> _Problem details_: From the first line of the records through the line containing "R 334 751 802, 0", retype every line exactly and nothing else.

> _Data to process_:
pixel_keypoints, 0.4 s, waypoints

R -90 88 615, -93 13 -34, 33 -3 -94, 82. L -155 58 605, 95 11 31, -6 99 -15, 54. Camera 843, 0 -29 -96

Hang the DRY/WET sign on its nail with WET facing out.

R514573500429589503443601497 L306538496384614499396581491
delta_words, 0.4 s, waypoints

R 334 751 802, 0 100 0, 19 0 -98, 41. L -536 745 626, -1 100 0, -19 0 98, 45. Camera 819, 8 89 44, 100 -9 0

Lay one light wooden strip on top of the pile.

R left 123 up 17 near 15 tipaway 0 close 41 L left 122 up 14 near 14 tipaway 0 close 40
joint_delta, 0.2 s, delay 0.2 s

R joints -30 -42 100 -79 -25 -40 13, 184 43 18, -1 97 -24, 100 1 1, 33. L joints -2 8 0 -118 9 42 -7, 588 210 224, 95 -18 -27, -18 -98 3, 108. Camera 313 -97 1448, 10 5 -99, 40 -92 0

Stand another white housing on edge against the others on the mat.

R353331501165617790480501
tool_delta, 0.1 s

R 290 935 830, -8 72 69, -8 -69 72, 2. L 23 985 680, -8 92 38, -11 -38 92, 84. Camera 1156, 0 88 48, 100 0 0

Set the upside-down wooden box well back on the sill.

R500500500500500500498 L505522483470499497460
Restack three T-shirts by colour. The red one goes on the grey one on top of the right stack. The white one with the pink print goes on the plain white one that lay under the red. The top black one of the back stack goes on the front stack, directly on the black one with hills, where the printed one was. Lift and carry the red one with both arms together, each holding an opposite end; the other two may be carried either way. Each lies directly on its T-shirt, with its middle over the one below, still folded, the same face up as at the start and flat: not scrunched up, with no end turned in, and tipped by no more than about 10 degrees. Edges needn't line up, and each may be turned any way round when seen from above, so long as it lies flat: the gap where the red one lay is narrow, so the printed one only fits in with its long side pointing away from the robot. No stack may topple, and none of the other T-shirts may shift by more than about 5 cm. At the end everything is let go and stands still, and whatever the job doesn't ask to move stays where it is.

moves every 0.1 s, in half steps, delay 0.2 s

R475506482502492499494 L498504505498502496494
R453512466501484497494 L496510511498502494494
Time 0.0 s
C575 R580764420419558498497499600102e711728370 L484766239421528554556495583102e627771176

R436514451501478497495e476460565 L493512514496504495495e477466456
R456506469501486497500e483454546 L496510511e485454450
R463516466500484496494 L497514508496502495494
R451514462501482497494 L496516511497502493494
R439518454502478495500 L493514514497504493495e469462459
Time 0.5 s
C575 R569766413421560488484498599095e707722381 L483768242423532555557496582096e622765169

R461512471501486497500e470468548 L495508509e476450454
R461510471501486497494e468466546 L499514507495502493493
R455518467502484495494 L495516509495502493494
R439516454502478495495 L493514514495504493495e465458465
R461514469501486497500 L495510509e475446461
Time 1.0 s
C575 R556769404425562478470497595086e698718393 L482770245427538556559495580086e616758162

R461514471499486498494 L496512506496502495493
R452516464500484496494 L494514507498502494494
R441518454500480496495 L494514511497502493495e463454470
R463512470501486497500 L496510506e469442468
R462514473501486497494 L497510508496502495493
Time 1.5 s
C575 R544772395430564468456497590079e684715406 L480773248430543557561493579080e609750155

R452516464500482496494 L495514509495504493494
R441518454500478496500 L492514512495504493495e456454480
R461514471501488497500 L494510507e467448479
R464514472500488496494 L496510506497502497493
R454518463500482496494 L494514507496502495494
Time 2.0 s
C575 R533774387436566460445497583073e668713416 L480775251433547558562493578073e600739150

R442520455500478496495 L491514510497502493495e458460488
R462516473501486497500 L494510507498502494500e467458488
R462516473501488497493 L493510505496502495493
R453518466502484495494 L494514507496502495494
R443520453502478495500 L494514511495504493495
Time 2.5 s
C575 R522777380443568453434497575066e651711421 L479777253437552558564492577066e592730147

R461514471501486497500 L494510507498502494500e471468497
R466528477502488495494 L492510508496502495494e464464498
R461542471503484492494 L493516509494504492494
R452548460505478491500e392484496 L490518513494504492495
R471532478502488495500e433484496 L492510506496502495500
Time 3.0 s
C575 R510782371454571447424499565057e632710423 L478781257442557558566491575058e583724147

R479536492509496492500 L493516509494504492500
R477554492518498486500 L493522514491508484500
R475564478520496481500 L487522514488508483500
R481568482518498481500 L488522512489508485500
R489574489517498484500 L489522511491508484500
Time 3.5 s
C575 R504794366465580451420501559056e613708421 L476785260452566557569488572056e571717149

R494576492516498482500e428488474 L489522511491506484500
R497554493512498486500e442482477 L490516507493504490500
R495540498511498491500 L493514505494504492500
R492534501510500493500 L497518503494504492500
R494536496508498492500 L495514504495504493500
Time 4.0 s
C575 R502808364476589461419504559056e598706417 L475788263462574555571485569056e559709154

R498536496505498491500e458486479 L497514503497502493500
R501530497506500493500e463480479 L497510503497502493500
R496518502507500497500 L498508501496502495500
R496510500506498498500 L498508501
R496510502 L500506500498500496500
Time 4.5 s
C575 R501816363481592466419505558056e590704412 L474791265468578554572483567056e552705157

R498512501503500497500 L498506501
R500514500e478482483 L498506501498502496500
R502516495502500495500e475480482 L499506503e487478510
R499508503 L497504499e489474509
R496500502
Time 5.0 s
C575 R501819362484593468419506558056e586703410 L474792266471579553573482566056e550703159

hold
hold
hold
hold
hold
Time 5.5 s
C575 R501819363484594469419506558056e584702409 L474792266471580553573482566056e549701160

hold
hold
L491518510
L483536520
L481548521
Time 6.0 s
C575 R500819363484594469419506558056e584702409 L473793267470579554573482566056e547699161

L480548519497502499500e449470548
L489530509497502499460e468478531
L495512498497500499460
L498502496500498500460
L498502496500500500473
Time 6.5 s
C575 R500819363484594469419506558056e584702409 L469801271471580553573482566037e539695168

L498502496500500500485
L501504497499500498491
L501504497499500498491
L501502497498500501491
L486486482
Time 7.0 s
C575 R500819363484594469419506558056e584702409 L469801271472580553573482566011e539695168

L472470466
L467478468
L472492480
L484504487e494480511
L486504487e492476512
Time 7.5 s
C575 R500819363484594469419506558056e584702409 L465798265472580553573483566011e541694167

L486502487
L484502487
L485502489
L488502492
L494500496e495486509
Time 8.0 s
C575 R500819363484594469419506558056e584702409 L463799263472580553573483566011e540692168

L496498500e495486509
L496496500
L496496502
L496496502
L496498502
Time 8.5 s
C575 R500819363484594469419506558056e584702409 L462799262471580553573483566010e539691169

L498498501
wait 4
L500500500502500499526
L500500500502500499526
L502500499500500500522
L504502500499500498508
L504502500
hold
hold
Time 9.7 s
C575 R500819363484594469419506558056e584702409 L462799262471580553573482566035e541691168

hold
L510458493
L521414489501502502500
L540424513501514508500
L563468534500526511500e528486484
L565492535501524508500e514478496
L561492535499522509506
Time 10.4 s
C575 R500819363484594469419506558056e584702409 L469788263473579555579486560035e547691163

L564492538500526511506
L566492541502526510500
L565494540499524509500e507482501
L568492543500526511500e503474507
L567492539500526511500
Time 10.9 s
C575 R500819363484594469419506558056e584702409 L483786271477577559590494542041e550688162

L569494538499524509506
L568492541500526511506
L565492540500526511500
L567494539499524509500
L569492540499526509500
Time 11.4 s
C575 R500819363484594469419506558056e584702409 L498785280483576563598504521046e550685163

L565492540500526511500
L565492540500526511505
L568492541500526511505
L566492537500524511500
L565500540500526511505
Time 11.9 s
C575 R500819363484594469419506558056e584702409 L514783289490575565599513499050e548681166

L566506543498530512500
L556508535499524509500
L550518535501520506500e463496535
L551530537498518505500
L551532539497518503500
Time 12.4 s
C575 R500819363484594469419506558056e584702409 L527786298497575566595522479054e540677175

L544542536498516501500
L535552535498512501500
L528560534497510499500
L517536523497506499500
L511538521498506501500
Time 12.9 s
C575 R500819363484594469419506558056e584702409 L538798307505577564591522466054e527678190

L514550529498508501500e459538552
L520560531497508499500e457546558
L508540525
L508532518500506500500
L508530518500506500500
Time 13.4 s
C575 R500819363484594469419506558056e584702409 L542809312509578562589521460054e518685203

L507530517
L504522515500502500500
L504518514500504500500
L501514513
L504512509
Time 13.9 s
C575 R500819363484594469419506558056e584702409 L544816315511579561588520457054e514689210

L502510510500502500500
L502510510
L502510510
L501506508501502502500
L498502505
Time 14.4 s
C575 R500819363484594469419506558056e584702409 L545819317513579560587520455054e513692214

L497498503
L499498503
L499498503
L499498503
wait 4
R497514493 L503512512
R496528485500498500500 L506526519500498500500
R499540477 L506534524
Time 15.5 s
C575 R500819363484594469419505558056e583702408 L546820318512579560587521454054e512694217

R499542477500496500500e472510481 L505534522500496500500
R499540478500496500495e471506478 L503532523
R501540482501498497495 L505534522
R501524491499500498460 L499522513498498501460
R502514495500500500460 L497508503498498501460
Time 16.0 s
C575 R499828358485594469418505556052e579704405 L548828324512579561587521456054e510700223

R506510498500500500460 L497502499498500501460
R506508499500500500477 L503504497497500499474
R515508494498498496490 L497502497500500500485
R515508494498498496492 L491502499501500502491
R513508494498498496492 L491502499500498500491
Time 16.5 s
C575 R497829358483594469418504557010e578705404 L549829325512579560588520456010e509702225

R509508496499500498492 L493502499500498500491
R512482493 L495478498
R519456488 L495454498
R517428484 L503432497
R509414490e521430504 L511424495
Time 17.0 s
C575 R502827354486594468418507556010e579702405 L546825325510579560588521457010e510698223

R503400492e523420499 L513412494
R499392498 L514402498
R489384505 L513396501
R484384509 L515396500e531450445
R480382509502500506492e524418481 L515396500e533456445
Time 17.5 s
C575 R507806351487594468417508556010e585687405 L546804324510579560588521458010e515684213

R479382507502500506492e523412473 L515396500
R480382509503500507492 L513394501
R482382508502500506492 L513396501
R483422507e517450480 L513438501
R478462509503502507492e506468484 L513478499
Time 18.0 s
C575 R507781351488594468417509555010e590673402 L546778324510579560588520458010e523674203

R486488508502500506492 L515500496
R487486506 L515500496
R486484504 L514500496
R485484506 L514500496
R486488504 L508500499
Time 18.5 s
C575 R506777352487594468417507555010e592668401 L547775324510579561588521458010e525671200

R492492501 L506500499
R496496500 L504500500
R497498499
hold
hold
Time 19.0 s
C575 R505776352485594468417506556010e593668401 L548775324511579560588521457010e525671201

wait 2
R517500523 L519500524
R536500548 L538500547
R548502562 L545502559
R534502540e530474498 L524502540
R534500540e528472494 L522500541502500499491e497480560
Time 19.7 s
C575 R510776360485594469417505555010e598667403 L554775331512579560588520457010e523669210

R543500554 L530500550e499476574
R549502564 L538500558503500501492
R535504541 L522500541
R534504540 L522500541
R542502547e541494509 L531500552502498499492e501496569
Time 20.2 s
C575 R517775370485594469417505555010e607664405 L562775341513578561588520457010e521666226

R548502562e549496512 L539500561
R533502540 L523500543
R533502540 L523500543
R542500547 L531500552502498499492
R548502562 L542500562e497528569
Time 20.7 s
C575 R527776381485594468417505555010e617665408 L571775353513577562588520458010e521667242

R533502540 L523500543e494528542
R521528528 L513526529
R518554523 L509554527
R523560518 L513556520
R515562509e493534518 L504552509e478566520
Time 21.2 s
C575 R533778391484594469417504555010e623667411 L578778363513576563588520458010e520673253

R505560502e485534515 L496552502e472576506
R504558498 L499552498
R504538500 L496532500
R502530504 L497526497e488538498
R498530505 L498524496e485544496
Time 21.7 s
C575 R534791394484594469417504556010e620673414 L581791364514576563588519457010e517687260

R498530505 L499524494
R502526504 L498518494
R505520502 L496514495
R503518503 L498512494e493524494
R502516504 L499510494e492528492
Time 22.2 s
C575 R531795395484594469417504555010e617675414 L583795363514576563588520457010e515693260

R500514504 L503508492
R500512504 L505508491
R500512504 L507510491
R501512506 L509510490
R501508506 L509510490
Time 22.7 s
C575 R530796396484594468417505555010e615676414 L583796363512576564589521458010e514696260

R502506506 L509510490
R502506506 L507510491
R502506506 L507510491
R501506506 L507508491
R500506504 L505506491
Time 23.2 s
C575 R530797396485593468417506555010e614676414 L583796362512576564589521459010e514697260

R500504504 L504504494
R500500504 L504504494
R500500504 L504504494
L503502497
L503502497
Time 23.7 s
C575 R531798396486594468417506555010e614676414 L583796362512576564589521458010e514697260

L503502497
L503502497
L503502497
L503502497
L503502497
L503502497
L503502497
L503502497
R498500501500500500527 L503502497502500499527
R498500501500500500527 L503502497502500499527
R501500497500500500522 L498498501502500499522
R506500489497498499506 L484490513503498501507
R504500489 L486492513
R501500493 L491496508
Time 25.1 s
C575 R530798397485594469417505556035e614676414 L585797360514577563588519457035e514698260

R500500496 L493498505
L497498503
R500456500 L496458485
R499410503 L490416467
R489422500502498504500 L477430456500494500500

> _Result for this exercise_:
pixel_keypoints, 0.4 s, waypoints

R -90 88 615, -93 13 -34, 33 -3 -94, 82. L -155 58 605, 95 11 31, -6 99 -15, 54. Camera 843, 0 -29 -96

Hang the DRY/WET sign on its nail with WET facing out.

R514573500429589503443601497 L306538496384614499396581491
delta_words, 0.4 s, waypoints

R 334 751 802, 0 100 0, 19 0 -98, 41. L -536 745 626, -1 100 0, -19 0 98, 45. Camera 819, 8 89 44, 100 -9 0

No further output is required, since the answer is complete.